Questions about authority don’t often arise in relation to a poem – unless it has to do with whether or not the state author actually composed the poem.  Yet, when we encounter something that is historical, scientific, or that may ask us take a position, there is a greater desire to understand the authority behind the text.  Who should we trust?  Political writings that skew statistics in order to denigrate the other side, memoirs that fictionalize a story presented as actually occurring, or historical writings and assumptions that are being constantly revised make us more wary of the trustworthiness of other writings.

The Enlightenment, Industrial Revolution, Modern, and Post-Modern eras with the growth of scientific inquiry, industrial progress, historical research, and reliance on human reason has prompted many questions about the authority of once revered texts.  Nothing is to be assumed or taken for granted.  Does the essential meaning of a text come from the one who writes it or from the reader who is interpreting it?  Does the one who puts pen to paper or fingers to keys really define the author of the text?  Can a text claim to have authority any more as post-modern critical methods rip away the foundations of trust?  What does it mean for something to be true?
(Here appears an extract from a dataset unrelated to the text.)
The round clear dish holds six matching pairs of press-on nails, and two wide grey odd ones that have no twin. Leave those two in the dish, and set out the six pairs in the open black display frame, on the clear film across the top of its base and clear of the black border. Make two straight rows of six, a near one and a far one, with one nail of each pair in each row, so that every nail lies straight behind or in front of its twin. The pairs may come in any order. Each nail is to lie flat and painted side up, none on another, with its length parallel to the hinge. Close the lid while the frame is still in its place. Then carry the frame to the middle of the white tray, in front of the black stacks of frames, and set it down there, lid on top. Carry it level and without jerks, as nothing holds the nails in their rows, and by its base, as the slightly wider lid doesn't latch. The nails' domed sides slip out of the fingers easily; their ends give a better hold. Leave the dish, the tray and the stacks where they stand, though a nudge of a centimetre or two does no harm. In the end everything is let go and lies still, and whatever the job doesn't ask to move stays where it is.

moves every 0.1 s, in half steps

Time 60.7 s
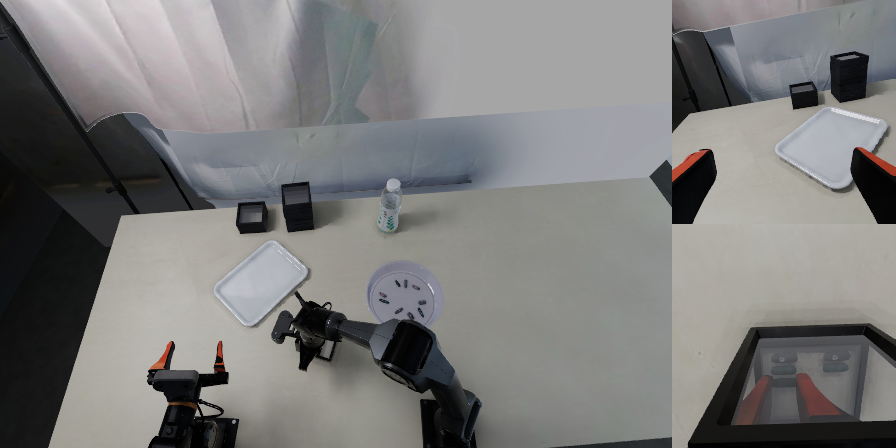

The discipline of literary criticism has have been discussing the idea of textual authority for decades whether it’s Michel Foucault’s asking what is an author, Harold Bloom exploring the anxiety of influence, Stanley Fish wondering what makes a text, or Elaine Showalter looking at the authority of male versus female writings.  These methods have bled into other disciplines.  With its historical and cultural importance, the Bible has not been exempted from, and has often been at the center of this questioning.

In 1633 when Herbert penned this poem, questioning of the Bible’s authority had already started and has continued such that the introduction to his poems in one anthology asserts that people continue to study his poems even though the common belief in biblical authority is now gone. It can be easy to be swept up into the view of scripture as yet another text to question like all the others.  That is, we must prove its authority through human reason.  However, C. S. Lewis’ relationship with this book prompted him to write that “the Bible is fundamentally a sacred book, and demands incessantly to be taken on its own terms . . . Stripped . . . of its divine authority, stripped of its allegorical senses, denied a romantic welcome it cannot achieve its function.”

So, on what do we base the authority of scripture in this age and take it on its own terms as God’s Word – seeing in it all the “constellations of the storie”?  This will be one of my explorations in the coming months.